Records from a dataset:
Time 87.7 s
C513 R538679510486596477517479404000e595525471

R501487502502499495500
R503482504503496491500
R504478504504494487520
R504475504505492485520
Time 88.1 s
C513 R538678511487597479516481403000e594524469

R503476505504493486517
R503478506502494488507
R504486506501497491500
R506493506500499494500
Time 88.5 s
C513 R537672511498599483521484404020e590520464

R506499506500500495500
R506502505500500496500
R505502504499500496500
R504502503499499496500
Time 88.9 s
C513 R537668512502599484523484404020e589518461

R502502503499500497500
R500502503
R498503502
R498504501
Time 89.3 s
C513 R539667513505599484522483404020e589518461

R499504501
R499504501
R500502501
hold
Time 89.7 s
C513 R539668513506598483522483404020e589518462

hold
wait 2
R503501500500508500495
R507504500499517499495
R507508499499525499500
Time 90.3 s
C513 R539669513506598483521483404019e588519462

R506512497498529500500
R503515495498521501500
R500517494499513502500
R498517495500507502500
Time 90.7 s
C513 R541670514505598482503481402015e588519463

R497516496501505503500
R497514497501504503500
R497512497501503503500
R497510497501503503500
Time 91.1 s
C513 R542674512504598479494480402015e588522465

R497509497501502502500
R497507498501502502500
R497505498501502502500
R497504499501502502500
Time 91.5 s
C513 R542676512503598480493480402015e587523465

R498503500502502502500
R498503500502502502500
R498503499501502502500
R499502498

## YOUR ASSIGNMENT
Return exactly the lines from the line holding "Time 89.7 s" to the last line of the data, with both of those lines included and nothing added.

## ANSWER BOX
Time 89.7 s
C513 R539668513506598483522483404020e589518462

hold
wait 2
R503501500500508500495
R507504500499517499495
R507508499499525499500
Time 90.3 s
C513 R539669513506598483521483404019e588519462

R506512497498529500500
R503515495498521501500
R500517494499513502500
R498517495500507502500
Time 90.7 s
C513 R541670514505598482503481402015e588519463

R497516496501505503500
R497514497501504503500
R497512497501503503500
R497510497501503503500
Time 91.1 s
C513 R542674512504598479494480402015e588522465

R497509497501502502500
R497507498501502502500
R497505498501502502500
R497504499501502502500
Time 91.5 s
C513 R542676512503598480493480402015e587523465

R498503500502502502500
R498503500502502502500
R498503499501502502500
R499502498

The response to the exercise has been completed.